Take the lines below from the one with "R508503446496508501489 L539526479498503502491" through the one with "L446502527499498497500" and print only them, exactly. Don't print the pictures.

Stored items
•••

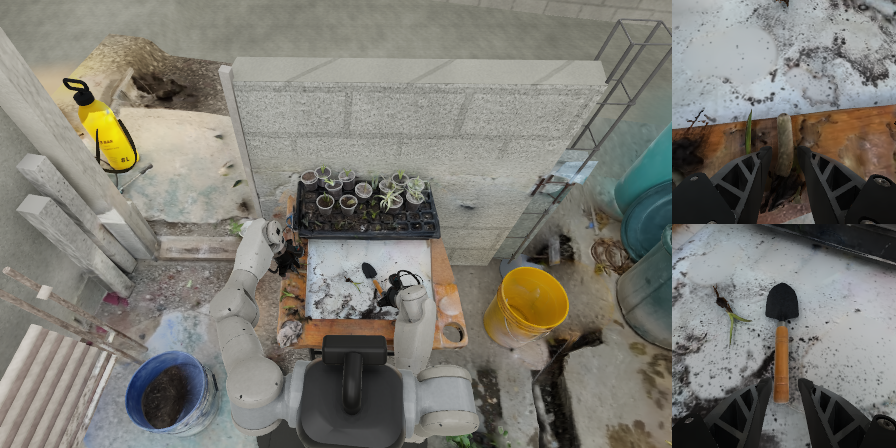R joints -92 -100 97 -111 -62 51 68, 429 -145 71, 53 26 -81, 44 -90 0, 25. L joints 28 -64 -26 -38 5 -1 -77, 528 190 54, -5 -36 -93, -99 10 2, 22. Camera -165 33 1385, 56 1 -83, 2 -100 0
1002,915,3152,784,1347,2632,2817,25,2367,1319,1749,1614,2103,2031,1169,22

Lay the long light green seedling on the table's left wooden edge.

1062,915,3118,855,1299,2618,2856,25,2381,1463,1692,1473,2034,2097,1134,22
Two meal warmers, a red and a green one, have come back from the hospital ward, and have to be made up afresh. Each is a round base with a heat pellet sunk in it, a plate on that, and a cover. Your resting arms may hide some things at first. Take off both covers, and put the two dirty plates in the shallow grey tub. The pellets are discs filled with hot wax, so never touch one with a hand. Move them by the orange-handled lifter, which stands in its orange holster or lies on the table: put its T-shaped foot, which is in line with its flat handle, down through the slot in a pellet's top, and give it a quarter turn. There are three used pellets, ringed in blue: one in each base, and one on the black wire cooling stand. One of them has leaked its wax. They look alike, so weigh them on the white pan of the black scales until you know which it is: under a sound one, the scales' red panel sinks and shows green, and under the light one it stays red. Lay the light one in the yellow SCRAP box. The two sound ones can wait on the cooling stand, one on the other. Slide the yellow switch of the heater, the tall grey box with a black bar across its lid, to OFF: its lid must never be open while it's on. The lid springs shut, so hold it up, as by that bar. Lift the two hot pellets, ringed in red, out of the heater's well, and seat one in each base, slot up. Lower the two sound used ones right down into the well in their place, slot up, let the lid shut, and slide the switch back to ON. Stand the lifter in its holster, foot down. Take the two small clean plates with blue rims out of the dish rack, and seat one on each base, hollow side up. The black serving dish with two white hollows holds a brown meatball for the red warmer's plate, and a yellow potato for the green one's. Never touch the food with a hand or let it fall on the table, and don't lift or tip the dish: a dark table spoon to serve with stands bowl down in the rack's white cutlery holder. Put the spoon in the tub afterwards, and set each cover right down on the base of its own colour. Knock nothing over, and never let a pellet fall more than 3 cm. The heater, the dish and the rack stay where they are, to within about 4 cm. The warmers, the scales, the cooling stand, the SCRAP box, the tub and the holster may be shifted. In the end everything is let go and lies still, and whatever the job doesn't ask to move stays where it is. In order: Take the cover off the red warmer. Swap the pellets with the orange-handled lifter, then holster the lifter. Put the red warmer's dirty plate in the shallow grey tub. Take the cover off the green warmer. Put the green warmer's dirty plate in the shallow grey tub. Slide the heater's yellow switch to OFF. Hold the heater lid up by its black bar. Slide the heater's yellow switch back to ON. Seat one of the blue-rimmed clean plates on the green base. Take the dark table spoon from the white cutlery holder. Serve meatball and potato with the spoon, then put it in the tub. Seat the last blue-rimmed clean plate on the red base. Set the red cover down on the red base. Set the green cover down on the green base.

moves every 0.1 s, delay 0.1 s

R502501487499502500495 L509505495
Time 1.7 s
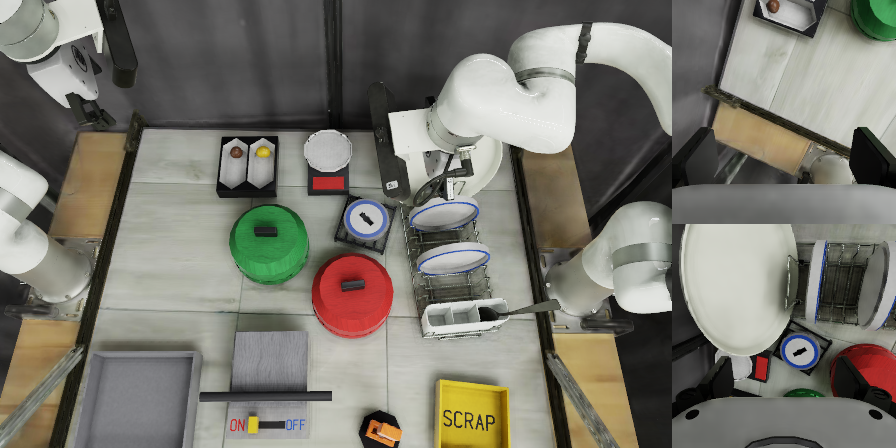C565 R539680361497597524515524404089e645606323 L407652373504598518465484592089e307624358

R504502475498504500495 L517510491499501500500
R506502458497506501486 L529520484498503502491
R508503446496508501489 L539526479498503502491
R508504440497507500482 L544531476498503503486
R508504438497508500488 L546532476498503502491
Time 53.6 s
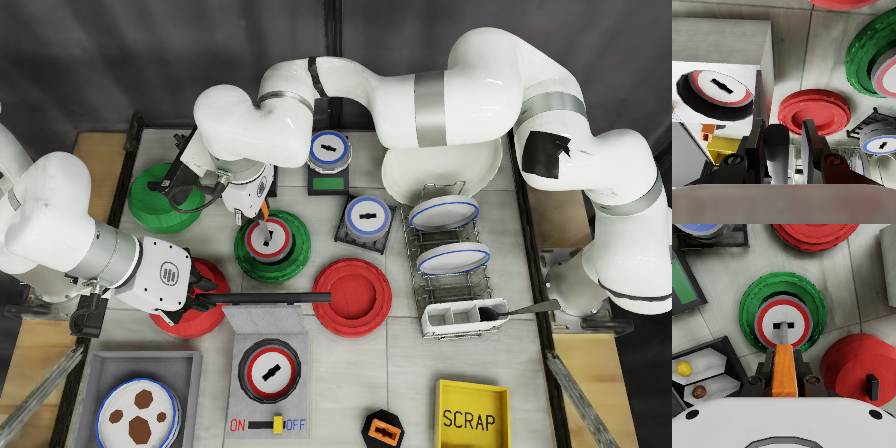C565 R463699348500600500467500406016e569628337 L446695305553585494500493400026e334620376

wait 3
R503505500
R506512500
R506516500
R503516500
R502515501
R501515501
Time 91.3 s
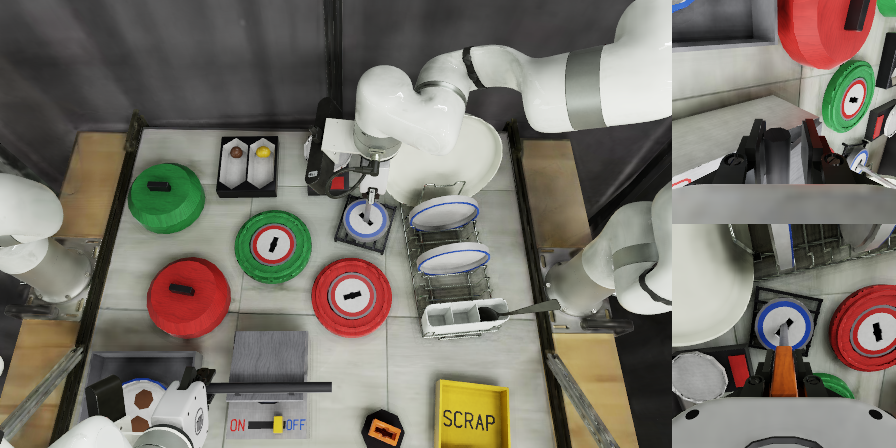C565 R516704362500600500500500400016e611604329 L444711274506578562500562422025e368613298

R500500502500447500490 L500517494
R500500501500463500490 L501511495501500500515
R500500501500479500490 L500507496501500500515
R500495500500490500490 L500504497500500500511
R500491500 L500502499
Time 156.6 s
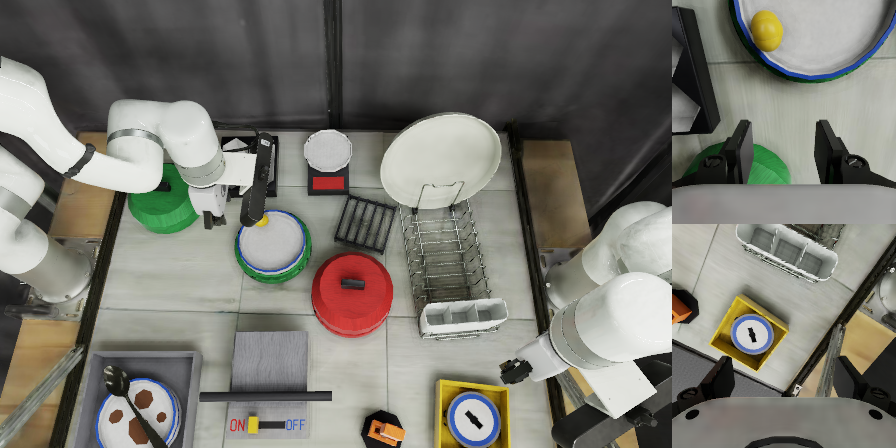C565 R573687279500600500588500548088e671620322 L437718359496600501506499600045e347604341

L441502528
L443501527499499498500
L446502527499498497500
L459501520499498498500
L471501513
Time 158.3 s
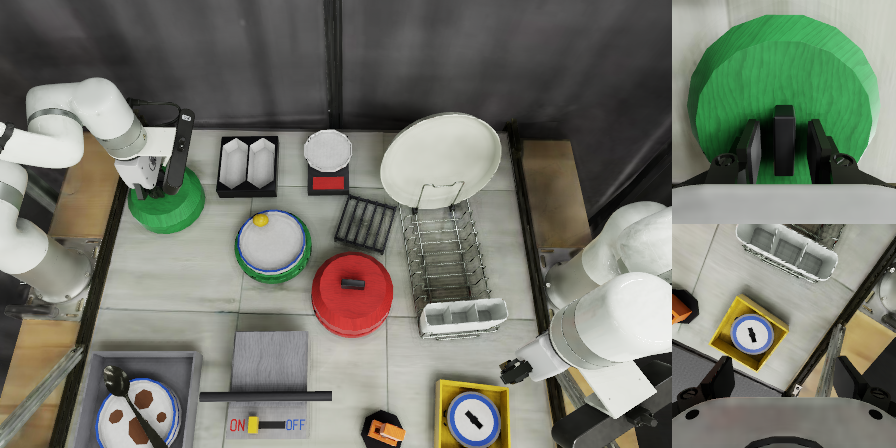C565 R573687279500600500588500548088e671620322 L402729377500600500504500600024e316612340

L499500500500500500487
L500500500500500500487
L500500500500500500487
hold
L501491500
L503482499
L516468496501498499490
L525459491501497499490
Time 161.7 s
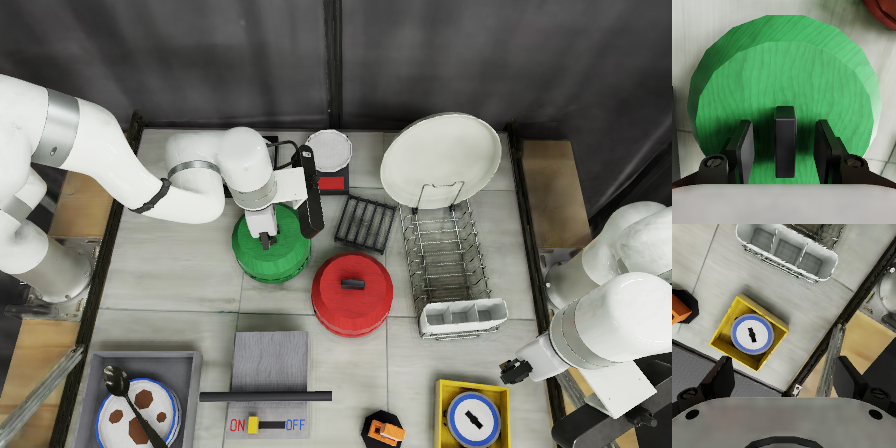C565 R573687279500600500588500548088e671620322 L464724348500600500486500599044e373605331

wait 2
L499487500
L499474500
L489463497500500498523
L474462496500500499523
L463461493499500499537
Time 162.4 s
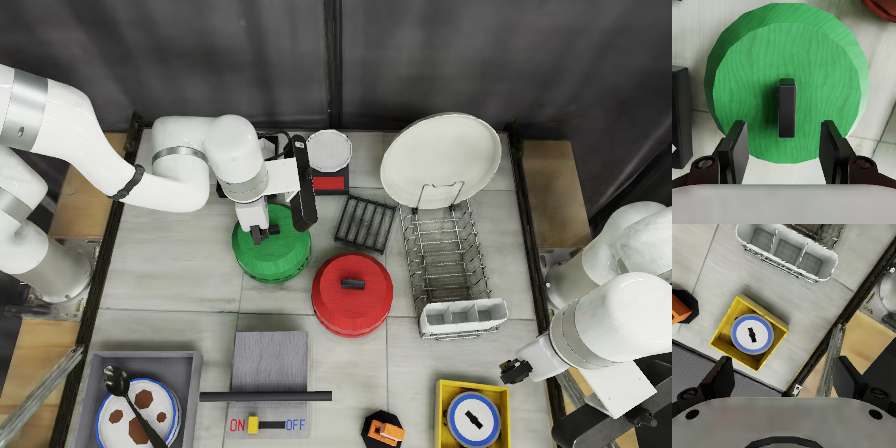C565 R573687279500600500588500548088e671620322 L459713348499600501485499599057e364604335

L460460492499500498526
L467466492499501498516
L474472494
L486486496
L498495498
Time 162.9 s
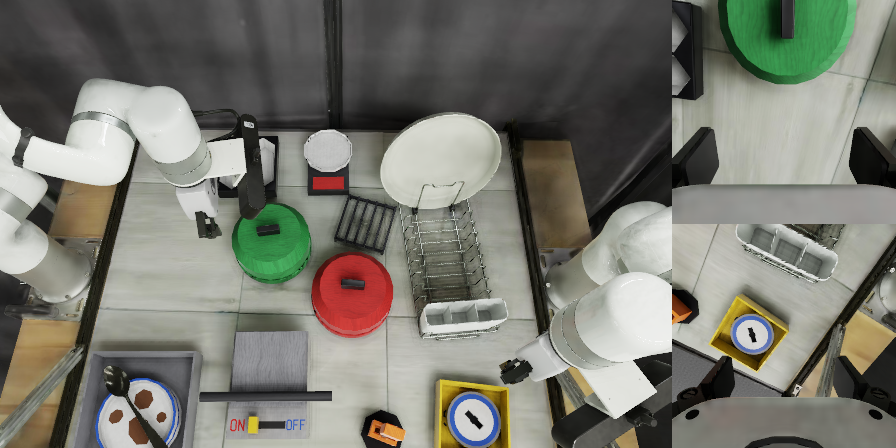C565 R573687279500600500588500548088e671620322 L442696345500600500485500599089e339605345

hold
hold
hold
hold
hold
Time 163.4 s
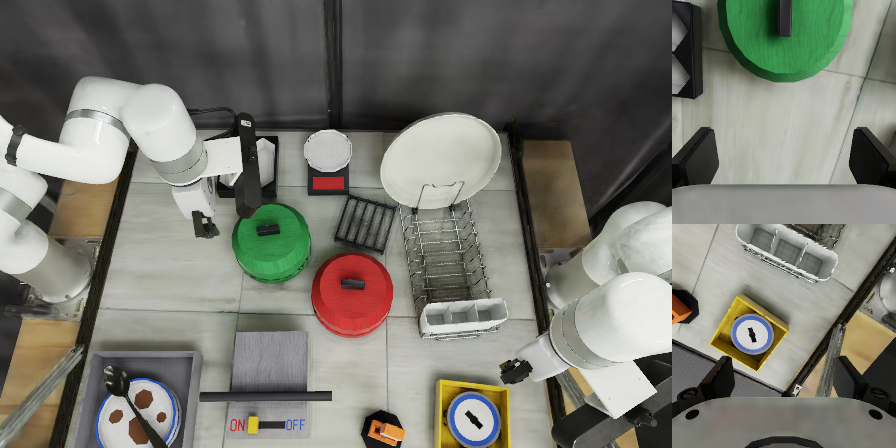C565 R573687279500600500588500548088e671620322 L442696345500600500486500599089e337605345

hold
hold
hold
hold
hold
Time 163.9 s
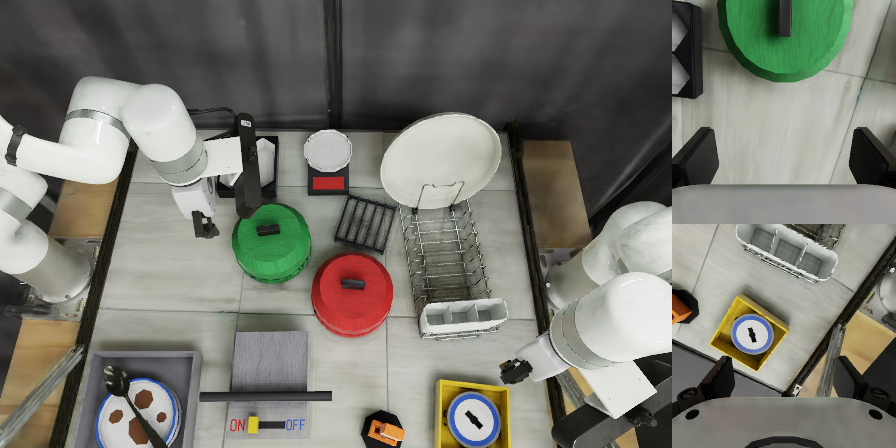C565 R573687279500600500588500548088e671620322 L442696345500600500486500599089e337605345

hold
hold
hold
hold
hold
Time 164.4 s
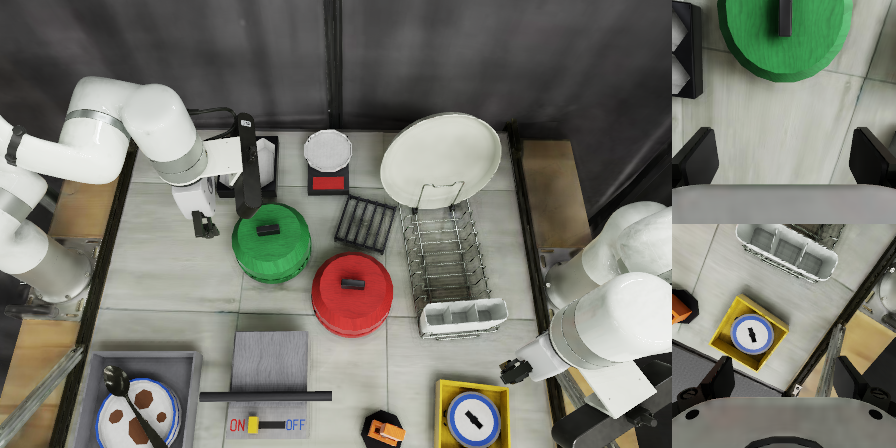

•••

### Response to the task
R508503446496508501489 L539526479498503502491
R508504440497507500482 L544531476498503503486
R508504438497508500488 L546532476498503502491
Time 53.6 s
C565 R463699348500600500467500406016e569628337 L446695305553585494500493400026e334620376

wait 3
R503505500
R506512500
R506516500
R503516500
R502515501
R501515501
Time 91.3 s
C565 R516704362500600500500500400016e611604329 L444711274506578562500562422025e368613298

R500500502500447500490 L500517494
R500500501500463500490 L501511495501500500515
R500500501500479500490 L500507496501500500515
R500495500500490500490 L500504497500500500511
R500491500 L500502499
Time 156.6 s
C565 R573687279500600500588500548088e671620322 L437718359496600501506499600045e347604341

L441502528
L443501527499499498500
L446502527499498497500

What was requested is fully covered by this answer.